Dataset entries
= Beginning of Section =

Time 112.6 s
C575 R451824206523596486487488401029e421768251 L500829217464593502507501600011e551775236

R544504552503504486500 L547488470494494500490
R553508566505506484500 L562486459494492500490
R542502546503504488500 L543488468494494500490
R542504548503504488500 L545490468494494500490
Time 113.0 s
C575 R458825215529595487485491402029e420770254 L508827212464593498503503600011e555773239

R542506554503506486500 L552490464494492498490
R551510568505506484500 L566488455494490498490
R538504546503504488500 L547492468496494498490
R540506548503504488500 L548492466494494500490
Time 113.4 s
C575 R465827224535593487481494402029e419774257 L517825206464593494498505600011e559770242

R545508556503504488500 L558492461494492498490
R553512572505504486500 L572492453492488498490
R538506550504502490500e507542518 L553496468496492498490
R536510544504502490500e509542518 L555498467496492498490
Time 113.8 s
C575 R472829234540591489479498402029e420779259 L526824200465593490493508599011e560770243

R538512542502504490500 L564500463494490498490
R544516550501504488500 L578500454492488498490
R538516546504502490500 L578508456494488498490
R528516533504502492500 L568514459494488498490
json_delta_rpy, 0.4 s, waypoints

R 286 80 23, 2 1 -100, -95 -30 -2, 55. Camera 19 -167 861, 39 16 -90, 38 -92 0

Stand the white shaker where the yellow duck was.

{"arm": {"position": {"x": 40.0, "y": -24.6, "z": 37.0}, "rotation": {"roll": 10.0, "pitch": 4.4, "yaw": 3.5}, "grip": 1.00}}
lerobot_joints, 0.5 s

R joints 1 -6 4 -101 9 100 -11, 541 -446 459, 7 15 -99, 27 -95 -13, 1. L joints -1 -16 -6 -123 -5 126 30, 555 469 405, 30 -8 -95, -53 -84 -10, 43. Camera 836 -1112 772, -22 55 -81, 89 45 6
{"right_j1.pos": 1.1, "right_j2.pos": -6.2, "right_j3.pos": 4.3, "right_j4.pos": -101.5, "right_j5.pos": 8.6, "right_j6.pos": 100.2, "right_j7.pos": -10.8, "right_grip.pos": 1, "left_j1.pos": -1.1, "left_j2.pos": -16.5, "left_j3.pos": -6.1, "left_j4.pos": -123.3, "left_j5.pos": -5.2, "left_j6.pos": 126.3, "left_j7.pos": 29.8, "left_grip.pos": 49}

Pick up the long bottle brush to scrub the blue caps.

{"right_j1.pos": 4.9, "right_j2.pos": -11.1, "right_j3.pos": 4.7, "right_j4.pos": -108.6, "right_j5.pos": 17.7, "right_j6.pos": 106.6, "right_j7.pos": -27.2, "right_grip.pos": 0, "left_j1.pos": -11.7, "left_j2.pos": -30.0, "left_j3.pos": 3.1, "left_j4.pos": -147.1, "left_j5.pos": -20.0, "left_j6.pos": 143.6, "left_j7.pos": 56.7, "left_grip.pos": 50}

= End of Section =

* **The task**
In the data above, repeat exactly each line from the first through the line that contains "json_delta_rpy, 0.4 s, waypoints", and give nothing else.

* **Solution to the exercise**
Time 112.6 s
C575 R451824206523596486487488401029e421768251 L500829217464593502507501600011e551775236

R544504552503504486500 L547488470494494500490
R553508566505506484500 L562486459494492500490
R542502546503504488500 L543488468494494500490
R542504548503504488500 L545490468494494500490
Time 113.0 s
C575 R458825215529595487485491402029e420770254 L508827212464593498503503600011e555773239

R542506554503506486500 L552490464494492498490
R551510568505506484500 L566488455494490498490
R538504546503504488500 L547492468496494498490
R540506548503504488500 L548492466494494500490
Time 113.4 s
C575 R465827224535593487481494402029e419774257 L517825206464593494498505600011e559770242

R545508556503504488500 L558492461494492498490
R553512572505504486500 L572492453492488498490
R538506550504502490500e507542518 L553496468496492498490
R536510544504502490500e509542518 L555498467496492498490
Time 113.8 s
C575 R472829234540591489479498402029e420779259 L526824200465593490493508599011e560770243

R538512542502504490500 L564500463494490498490
R544516550501504488500 L578500454492488498490
R538516546504502490500 L578508456494488498490
R528516533504502492500 L568514459494488498490
json_delta_rpy, 0.4 s, waypoints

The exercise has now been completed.